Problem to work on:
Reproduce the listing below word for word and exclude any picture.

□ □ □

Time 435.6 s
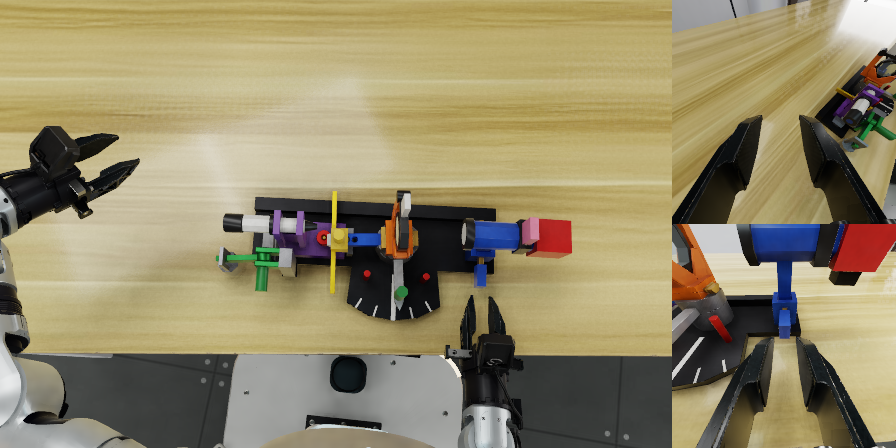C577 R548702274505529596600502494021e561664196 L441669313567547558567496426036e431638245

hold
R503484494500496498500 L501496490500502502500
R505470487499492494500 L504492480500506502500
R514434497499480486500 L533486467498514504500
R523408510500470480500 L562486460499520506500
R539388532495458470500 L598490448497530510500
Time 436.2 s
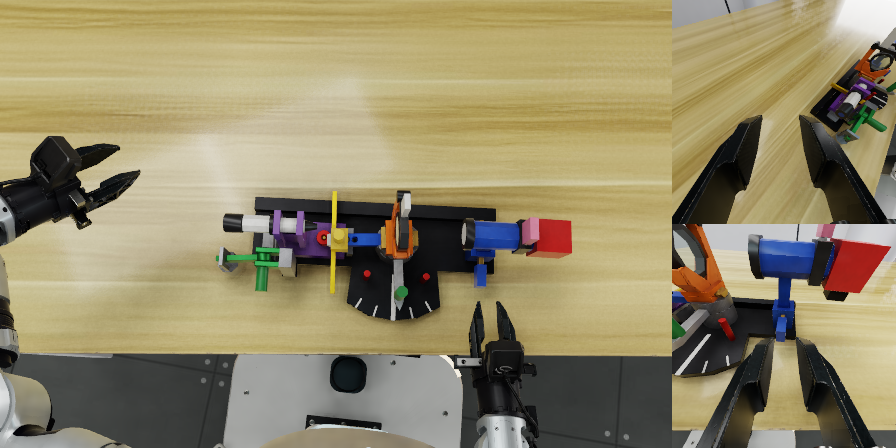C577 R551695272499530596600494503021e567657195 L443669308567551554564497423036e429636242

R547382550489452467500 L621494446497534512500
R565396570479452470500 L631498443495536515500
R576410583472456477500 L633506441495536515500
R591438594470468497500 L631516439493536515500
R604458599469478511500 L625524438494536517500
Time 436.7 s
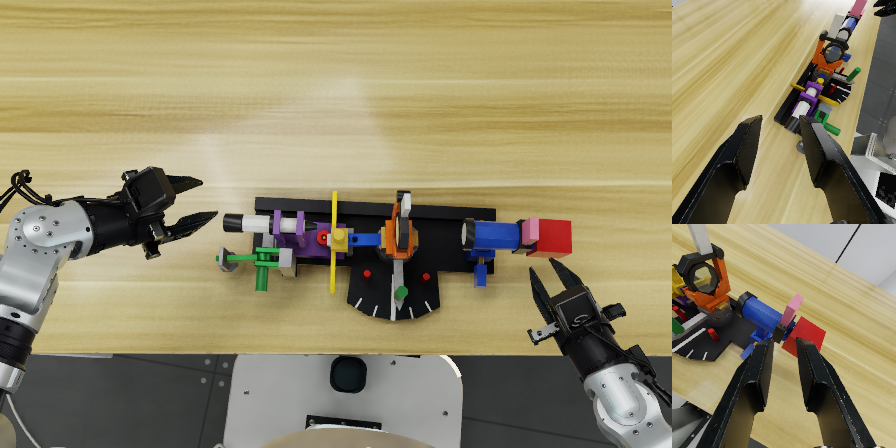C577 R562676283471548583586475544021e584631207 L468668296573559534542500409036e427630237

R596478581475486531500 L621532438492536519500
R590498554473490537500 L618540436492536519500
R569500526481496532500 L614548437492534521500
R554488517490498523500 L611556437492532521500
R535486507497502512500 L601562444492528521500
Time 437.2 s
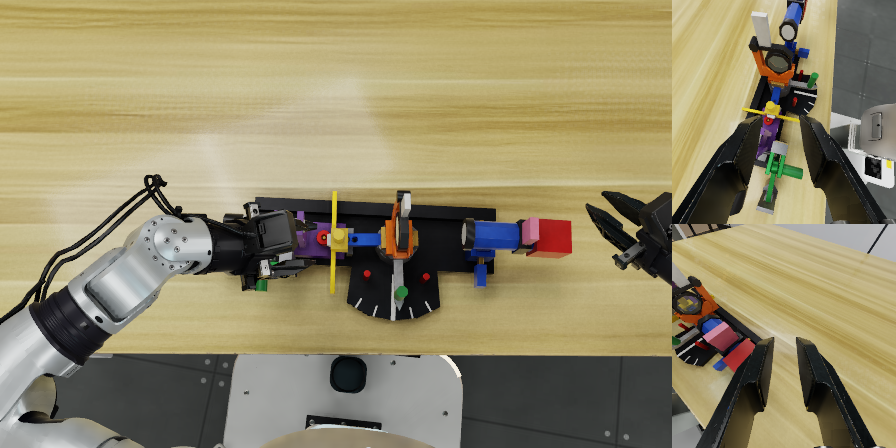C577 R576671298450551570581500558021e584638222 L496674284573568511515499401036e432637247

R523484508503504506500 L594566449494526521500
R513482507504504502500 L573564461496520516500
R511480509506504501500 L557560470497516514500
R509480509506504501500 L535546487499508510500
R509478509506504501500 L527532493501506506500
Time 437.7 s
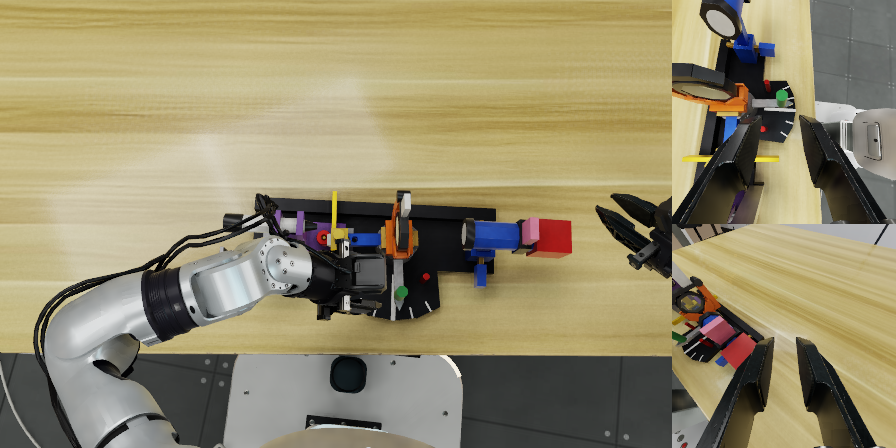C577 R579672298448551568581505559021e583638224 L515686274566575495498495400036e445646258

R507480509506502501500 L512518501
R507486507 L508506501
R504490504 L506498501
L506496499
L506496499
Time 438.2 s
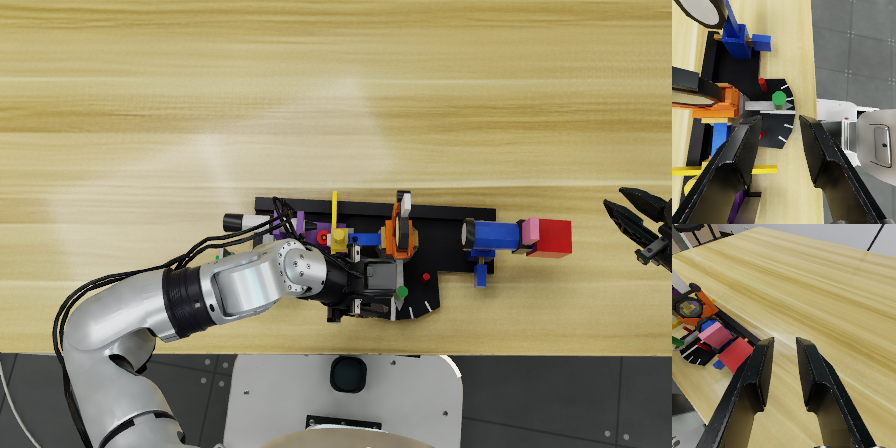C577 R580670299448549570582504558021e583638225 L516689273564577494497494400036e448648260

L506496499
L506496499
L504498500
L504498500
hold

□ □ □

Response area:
Time 435.6 s
C577 R548702274505529596600502494021e561664196 L441669313567547558567496426036e431638245

hold
R503484494500496498500 L501496490500502502500
R505470487499492494500 L504492480500506502500
R514434497499480486500 L533486467498514504500
R523408510500470480500 L562486460499520506500
R539388532495458470500 L598490448497530510500
Time 436.2 s
C577 R551695272499530596600494503021e567657195 L443669308567551554564497423036e429636242

R547382550489452467500 L621494446497534512500
R565396570479452470500 L631498443495536515500
R576410583472456477500 L633506441495536515500
R591438594470468497500 L631516439493536515500
R604458599469478511500 L625524438494536517500
Time 436.7 s
C577 R562676283471548583586475544021e584631207 L468668296573559534542500409036e427630237

R596478581475486531500 L621532438492536519500
R590498554473490537500 L618540436492536519500
R569500526481496532500 L614548437492534521500
R554488517490498523500 L611556437492532521500
R535486507497502512500 L601562444492528521500
Time 437.2 s
C577 R576671298450551570581500558021e584638222 L496674284573568511515499401036e432637247

R523484508503504506500 L594566449494526521500
R513482507504504502500 L573564461496520516500
R511480509506504501500 L557560470497516514500
R509480509506504501500 L535546487499508510500
R509478509506504501500 L527532493501506506500
Time 437.7 s
C577 R579672298448551568581505559021e583638224 L515686274566575495498495400036e445646258

R507480509506502501500 L512518501
R507486507 L508506501
R504490504 L506498501
L506496499
L506496499
Time 438.2 s
C577 R580670299448549570582504558021e583638225 L516689273564577494497494400036e448648260

L506496499
L506496499
L504498500
L504498500
hold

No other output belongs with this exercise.